Editorial

O carnaval e a nova cepa

A três meses do mais esperado carnaval de todos os tempos, a variante delta, que assola mais de 20 países da Europa, juntou-se ao anúncio da ômicron, nova cepa de características muito agressivas — identificada primeiramente na África do Sul — e, juntas, as duas piores notícias dos últimos dias, acabam de atravessar o samba, o axé e o frevo e ameaçam jogar água no chope de milhões de brasileiros.

Pelo país, centenas de cidades já cancelaram a folia de Momo. A mais doída de todas, até agora, é a possível suspensão da festa em Salvador, em cujas ruas, pelo segundo ano consecutivo, hinos da folia soteropolitana, como Baianidade Nagô — "Eu vou / Atrás do elétrico vou / Dançar ao negro toque do agogô / Curtindo minha baianidade nagô..." —, de Evandro Rodrigues, podem voltar a ficar presos na garganta.

É de fazer chorar, como reza a letra do frevo Voltei, Recife, em que Luiz Bandeira anuncia o triste fim do carnaval na capital pernambucana, devido à chegada da quarta-feira de cinzas. Desta vez, é muito pior. Para tristeza dos foliões, a quarta-feira ingrata ameaça ser antecipada, num momento em que as animadas prévias, que muita gente curte mais do que o próprio carnaval, sequer começaram.

Não há como negar. É tristeza de partir o mais sarado coração de amantes do carnaval. Há quase dois anos, eles não veem a hora de botar o bloco na rua. E, mais uma vez, correm o risco de ter que continuar com a fantasia guardada para não permitir um retrocesso no combate a um inimigo invisível, traiçoeiro e letal, que já infectou cerca de 22 milhões de brasileiros e tirou a vida de mais de 600 mil pessoas no país.

Faz pouco tempo, muitas prefeituras anunciaram a possibilidade de autorizar o carnaval. Entre elas, Rio de Janeiro, Salvador e Recife, polos das festas mais animadas do mundo. Embalavam os prefeitos os bons resultados obtidos com a vacinação. Desde julho, os indicadores de gravidade da pandemia, como número de casos, internações e mortes por covid-19, caem continuamente no país.

No Brasil, a adesão da população à campanha de vacinação contra a covid-19 é uma das maiores do planeta. Estamos próximos da marca de 100% dos adultos imunizados com ao menos uma dose.

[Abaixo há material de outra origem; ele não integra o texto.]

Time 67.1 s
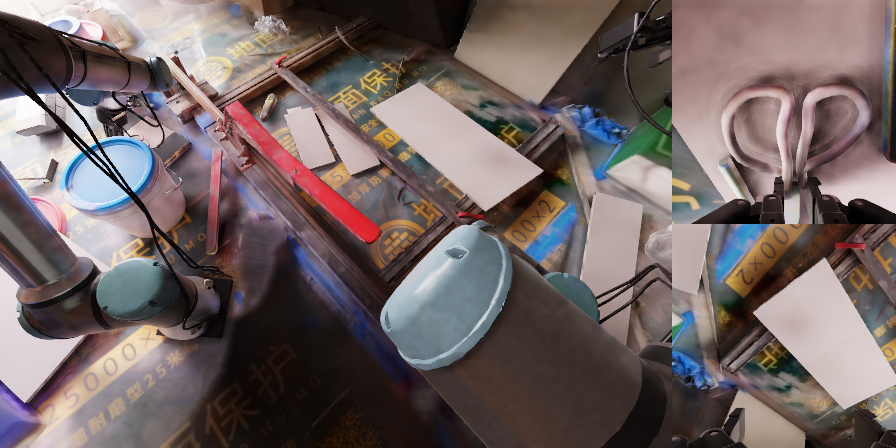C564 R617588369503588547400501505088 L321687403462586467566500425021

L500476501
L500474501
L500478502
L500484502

E, entre o público alvo da vacinação, pessoas com 12 ou mais, o percentual dos que tomaram ao menos uma injeção supera os 90%. Mas, para uma festa com a dimensão dos carnavais tupiniquins, a Fiocruz defende que é preciso ter, no mínimo, 90% da população totalmente imunizada.

Nesse quesito, o Brasil necessita, de fato, avançar. Entre os adultos, o percentual que completou o ciclo vacinal supera os 80% e passa de 70% no contingente com 12 anos ou mais. Diante do recrudescimento da pandemia na Europa, a Organização Mundial da Saúde (OMS) estima que o coronavírus pode ceifar até 700 mil vidas no continente até março. Soma-se à estimativa catastrófica, o temor que a ômicron se dissemine rapidamente pelo mundo caiu como uma bomba no mercado financeiro na última sexta-feira.

No Brasil, além do medo de uma reviravolta nos bons resultados da vacinação, o recuo em relação ao carnaval em muitas cidades se dá por cálculo político. Ao contrário do presidente Bolsonaro, a maioria dos prefeitos e governadores sempre se posicionou a favor das medidas de restrição, como uso de máscaras e distanciamento físico, para frear a escalada da covid-19 no país.

Agora, se até o chefe do Executivo resolveu marcar posição, declarando-se contra a realização do carnaval, quem ousará botar o bloco na rua, opondo-se à opinião de cientistas? Neste momento, até melhores notícias em contrário, o melhor a fazer é acelerar a vacinação, manter os cuidados preventivos e torcer para que, a exemplo da delta, a nova cepa não vingue no Brasil.